Siegel mixes this with a surprising number of quiet, even soulful moments that mix the thoughtful with some black comedy. From Varrick’s tender kissing of his dead wife – right before he professionally carries on with their plan to burn the get-away car they escaped in (this time with his wife’s body inside it) – to a secret meeting/interrogation/intimidation of timid bank manager Harold Young (a twitchy Woodrow Parfey) by smooth big-city bank manager Boyle (a superbly cold John Vernon, nowhere near as assured and secure as he thinks he is) in a cow-filled field, these scenes are about character as much as they are about plot.

Siegel mixes this with moments of pure action and drama. The opening bank robbery is surprisingly violent, considering the gentle introduction to the film – and our “heroes” are amazingly ruthless towards those that stand in their way. Joe Don Baker’s chillingly amoral Molly hands out beatings as easily as he does slightly goofy Western smirks (a beat down of Harman is particularly brutal). Varrick is quietly ruthless and the film ends with a dynamic chase scene in a scrapyard, quite unlike anything you have ever seen.
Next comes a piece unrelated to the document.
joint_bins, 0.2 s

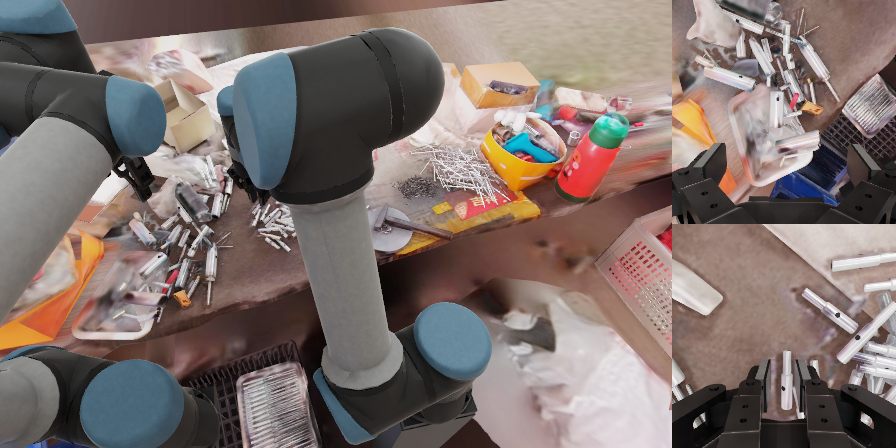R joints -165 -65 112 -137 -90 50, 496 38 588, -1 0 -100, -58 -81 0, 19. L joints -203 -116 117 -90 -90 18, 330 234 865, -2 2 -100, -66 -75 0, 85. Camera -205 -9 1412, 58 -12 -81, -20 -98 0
Charley Varrick epitomises the sort of 1970s film that studios and Hollywood looked down on at the time, but inspired the filmmakers today far more than some of the Oscar winning gumph that got praised. Parts of it are dated – women in the film are either love interests or whores, and both Molly and Charley (Walter Matthau is no one’s idea of a lothario) bed compliant, impressed women in the film with an off-hand carelessness. But the core and heart of the film is in its cool, calculated confidence mixed with a sense of Western soul. With a terrific performance by Matthau, this is a fine example of independent film-making.